「聴く」ということ
「人の話を聴くというのは、簡単なことではない」
私の師匠である宗像恒次先生が、そう話しておられました。
「どんなにプロフェッショナルな人でも、聴けていない時があるよ」と言われ、
本当にそうだなと思ったことを覚えています。
私自身、「聴く」ということを長く学び、訓練してきました。
それでも、いまだに聴けていないことがたくさんあります。
ドラッカーは、聴くことは、覚悟だと言っています。
時間に追われていると、自分の都合で話を進めてしまったり、
相手の話を聴くよりも、自分ばかりが話してしまったりします。
つい我が出てしまう。
ここに自分の心の課題が出る。
一方で、「今日は聴く」と決め、十分な時間があれば、聴くことに専念できます。
けれども、ただ黙って話を聞けばよいわけではありません。
「聴く」ことにも、方法や技術があります。
聴く力を身につけた人が聴く場合と、そうでない場合とでは、話し終えた時に生まれる気づきや、心の整理のされ方が違います。
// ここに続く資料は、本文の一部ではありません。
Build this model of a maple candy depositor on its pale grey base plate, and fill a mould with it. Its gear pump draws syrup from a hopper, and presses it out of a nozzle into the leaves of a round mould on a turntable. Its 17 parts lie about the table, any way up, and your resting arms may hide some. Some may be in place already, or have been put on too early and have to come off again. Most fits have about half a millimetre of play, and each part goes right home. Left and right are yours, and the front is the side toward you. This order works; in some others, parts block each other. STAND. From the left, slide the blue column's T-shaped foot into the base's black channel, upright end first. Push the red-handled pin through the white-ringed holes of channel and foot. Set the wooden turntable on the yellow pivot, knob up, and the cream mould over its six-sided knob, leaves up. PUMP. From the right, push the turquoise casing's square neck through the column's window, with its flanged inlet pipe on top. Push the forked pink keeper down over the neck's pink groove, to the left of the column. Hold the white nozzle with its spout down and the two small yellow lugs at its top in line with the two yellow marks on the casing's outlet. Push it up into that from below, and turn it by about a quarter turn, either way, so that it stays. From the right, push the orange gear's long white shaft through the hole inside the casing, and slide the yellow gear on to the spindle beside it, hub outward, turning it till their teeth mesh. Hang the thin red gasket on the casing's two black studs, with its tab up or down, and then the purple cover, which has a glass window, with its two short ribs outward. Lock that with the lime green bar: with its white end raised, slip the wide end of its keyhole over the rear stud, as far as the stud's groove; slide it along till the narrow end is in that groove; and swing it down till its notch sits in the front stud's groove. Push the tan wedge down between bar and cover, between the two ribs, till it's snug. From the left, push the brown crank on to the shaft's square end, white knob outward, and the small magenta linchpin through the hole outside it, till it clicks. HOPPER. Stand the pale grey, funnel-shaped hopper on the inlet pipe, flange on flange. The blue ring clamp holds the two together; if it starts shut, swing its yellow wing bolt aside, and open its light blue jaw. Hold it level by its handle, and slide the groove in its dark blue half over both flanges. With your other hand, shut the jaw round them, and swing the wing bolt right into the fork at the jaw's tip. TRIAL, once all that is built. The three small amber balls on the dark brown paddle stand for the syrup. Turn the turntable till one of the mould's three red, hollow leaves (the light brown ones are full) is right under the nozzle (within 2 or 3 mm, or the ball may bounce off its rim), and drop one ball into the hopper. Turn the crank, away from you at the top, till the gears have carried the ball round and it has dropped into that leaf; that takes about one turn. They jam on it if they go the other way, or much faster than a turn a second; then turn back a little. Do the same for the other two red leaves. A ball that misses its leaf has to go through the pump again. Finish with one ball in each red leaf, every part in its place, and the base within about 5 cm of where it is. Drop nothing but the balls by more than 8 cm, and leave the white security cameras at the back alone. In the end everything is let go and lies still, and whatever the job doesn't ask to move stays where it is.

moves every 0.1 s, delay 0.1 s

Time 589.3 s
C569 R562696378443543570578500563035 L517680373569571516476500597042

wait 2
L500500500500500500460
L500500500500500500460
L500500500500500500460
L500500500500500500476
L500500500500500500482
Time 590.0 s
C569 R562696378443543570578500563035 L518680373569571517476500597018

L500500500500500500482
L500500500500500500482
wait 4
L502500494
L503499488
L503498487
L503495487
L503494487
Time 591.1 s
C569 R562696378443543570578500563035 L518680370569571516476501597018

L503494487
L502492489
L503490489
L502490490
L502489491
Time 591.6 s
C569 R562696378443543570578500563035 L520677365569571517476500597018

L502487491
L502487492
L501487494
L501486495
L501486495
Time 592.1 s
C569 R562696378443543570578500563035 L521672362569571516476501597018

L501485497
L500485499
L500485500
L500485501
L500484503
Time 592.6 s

人に話を聴いてもらうことで、自分でも気づかなかった思いや、本当はどうしたかったのかが見えてくることがあります。
「聴く」とは、答えを教えることではなく、アドバイスすることではなく。
その人が自分自身の答えに出会うためのお手伝いです。
そんな「聴くこと」を実際に体験する、
小さな体験会を開いてもよいのかなと思ったり・・。
興味のある方はおられるだろうか。